BOTTONI: Hungary doesn't perceive itself as a multicultural society, while Germany, Denmark or Sweden or the Netherlands or France perceive themselves as a kind of monoethnic, monocultural societies. But still, it is very difficult for ordinary people to accept the fact that this might be the future, not only of Western Europe but also of this part of the continent, so being a multicultural, a multiethnic society.
INSKEEP: If I look into history, I find out that there wasn't even a country called Hungary with these borders as little as 100 years ago. It's a little surprising that Hungarians would see themselves as this unchanging group of people who should not change again.

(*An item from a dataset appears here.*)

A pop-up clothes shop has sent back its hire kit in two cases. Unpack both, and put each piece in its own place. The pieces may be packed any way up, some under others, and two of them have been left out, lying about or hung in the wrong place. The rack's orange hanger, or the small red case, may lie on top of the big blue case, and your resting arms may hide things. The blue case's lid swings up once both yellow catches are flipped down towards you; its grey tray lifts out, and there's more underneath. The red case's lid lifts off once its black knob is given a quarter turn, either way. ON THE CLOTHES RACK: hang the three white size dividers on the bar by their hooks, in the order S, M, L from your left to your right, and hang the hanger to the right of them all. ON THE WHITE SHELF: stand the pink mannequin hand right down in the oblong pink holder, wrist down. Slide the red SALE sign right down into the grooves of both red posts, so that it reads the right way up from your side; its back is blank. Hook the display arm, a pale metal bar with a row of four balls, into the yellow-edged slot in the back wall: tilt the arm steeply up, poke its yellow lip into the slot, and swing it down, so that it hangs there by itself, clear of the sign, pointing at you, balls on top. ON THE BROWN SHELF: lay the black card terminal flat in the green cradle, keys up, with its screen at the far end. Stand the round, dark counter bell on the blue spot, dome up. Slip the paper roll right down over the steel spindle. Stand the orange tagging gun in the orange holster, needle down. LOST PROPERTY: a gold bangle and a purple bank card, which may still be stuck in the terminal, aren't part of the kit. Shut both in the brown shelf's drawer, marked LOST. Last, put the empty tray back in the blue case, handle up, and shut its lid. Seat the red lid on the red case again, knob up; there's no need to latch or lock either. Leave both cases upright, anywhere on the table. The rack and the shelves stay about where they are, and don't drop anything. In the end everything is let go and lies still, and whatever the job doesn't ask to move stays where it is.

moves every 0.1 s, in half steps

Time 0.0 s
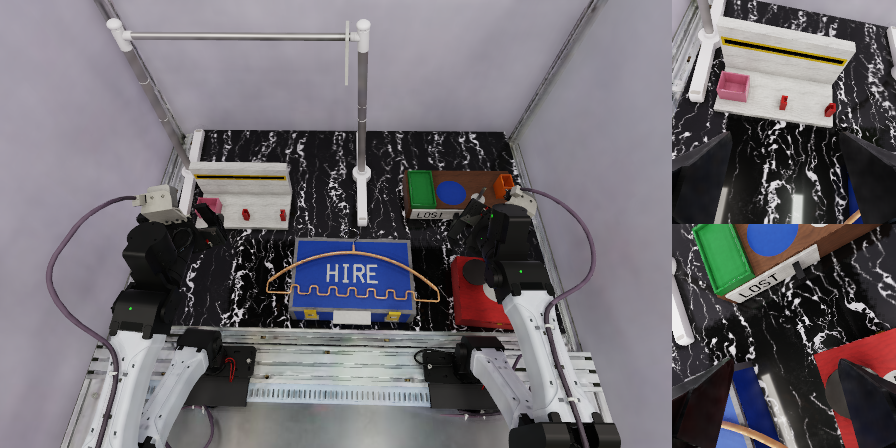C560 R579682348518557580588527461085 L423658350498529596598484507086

BOTTONI: When the Hungarians emancipated themselves from the Austro-Hungarian Empire and started to build up a nation of consciousness, this idea of being a unified people - there is nothing essential in being Hungarians or being Italians or whatever - but still, this idea is now very present. And as surprising that it can be, it was present even at the time of Communism.
INSKEEP: You're reminding me that even though there is a united Europe - a European Union - that unity only goes so far. And there are certain areas that were isolated in the past by Communism or by other forces who see themselves as quite separate.
BOTTONI: Yes, this is precisely like that. And the fact that Hungary, since 2004, is a full member of the European Union, only partly changed the set of mind.
INSKEEP: Well, that raises another question. It's understandable, from what you say, that Hungary was somewhat isolated, that this refugee phenomenon was new to people and that people, initially, were horrified and resisted. But now people like you and others have encountered refugees, have seen the images that everyone else in the world has seen. Do you think anybody's opinion is changing?
BOTTONI: I think it's slowly changing, and also the approach. So in the first approach was why are they coming here? They should come back. It was very, very difficult to explain people that - where?- where to send them back. So the problem is that no one understood, really, the terms of this problem. Now most people, especially in Budapest and the major centers who are touching this problem because they are having some kind of personal conflict with these people, now they understand that their will is to leave Hungary, is not to bother us (laughter), just to cross the country and that the task of Hungary should be that of facilitating these few to Austria, Germany in an order that's civilized and very human way.
INSKEEP: Stefano Bottoni is a historian at the Hungarian Academy of Sciences. Thanks very much.